GPGPU Science Benchmark DNBODY (GFLOPS) double/FP64 1,752 275 447
The scientific scores don’t show the same improvement as the financial ones likely due to heavy use of shared memory with Navi just matching Vega1. Perhaps the larger shared memory can allow us to use larger workgroups.
GPGPU Image Processing Blur (3×3) Filter single/FP32 (MPix/s) 8,674 [1/2.1x] 25,418 18,410 19,130 In this 3×3 convolution algorithm, Navi is 1/2x the speed of Vega1.
GPGPU Image Processing Sharpen (5×5) Filter single/FP32 (MPix/s) 1,734 [1/3x] 5,275 5,000 4,340 Same algorithm but more shared data makes Navi even slower.
GPGPU Image Processing Motion Blur (7×7) Filter single/FP32 (MPix/s) 1,802 [1/2.5x] 5,510 5,080 4,450 With even more data the gap remains at 1/2.5x.
GPGPU Image Processing Edge Detection (2*5×5) Sobel Filter single/FP32 (MPix/s) 1,723 [1/2.5x] 5,273 4,800 4,300 Still convolution but with 2 filters – same 1/2.5x performance.
GPGPU Image Processing Noise Removal (5×5) Median Filter single/FP32 (MPix/s) 48.44 [=] 92.53 37 48 Different algorithm allows Navi to tie with Vega1.
GPGPU Image Processing Oil Painting Quantise Filter single/FP32 (MPix/s) 97.34 [+2.5x] 57.66 12.7 38 Without major processing, this filter performs well on Navi.
GPGPU Image Processing Diffusion Randomise (XorShift) Filter single/FP32 (MPix/s) 32,050 [+1.5x] 47,349 19,480 20,880 This algorithm is 64-bit integer heavy and Navi is 50% faster than Vega1.
GPGPU Image Processing Marbling Perlin Noise 2D Filter single/FP32 (MPix/s) 9,516 [+1.6x] 7,708 305 6,000 One of the most complex and largest filters, Navi is again 50% faster.
For image processing using FP32 precision, Navi goes from 1/2.5x Vega1 performance (convolution) to 50% faster (complex algorithms with integer processing). It seems some optimisations are needed for the convolution algorithms.

Memory Performance

We are testing both OpenCL performance using the latest SDK / libraries / drivers from AMD and competition.

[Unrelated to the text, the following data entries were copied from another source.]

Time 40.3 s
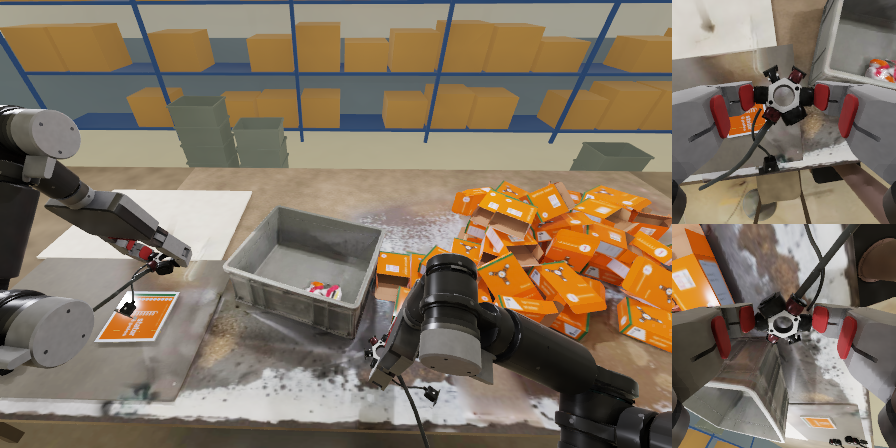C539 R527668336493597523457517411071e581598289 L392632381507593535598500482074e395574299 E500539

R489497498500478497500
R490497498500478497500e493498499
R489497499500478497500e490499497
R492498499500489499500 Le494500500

Results Interpretation: For bandwidth tests (MB/s, etc.) high values mean better performance, for latency tests (ns, etc.) low values mean better performance.

Environment: Windows 10 x64, latest AMD and nVidia. drivers. Turbo / Boost was enabled on all configurations.

Memory Benchmarks AMD Radeon 5700X (Navi) AMD Radeon VII (Vega2) nVidia Titan X (Pascal) AMD Radeon 56 (Vega1) Comments
GPGPU Memory Bandwidth Internal Memory Bandwidth (GB/s) 376 [+13%] 627 356 333 Navi’s GDDR6 manages 13% more bandwidth than Vega1.
GPGPU Memory Bandwidth Upload Bandwidth (GB/s) 21.56 [+77%] 12.37 11.4 12.18 PCIe 4.0 brings almost 80% more bandwidth
GPGPU Memory Bandwidth Download Bandwidth (GB/s) 22.28 [+84%] 12.95 12.2 12.08 Again almost 2x more bandwidth.
Navi’s PCIe 4.0 interface (on 500-series motherboards) brings as expected almost 2x more upload/download bandwidth while its high-clocked GDDR6 manages just over 10% higher bandwidth over HBM2.
GPGPU Memory Latency Global (In-Page Random Access) Latency (ns) 276 [+11%] 202 201 247 Navi’s GDDR6 brings slight latency increase (+10%)
GPGPU Memory Latency Global (Full Range Random Access) Latency (ns) 341 286 353
GPGPU Memory Latency Global (Sequential Access) Latency (ns) 89.8 115
GPGPU Memory Latency Constant Memory (In-Page Random Access) Latency (ns) 117 237
GPGPU Memory Latency Shared Memory (In-Page Random Access) Latency (ns) 18.7 55
GPGPU Memory Latency Texture (In-Page Random Access) Latency (ns) 195 193
GPGPU Memory Latency Texture (Full Range Random Access) Latency (ns) 282 301
GPGPU Memory Latency Texture (Sequential Access) Latency (ns) 87.6 80
Not unexpected, GDDR6′ latencies are higher than HBM2 although not by as much as we were fearing.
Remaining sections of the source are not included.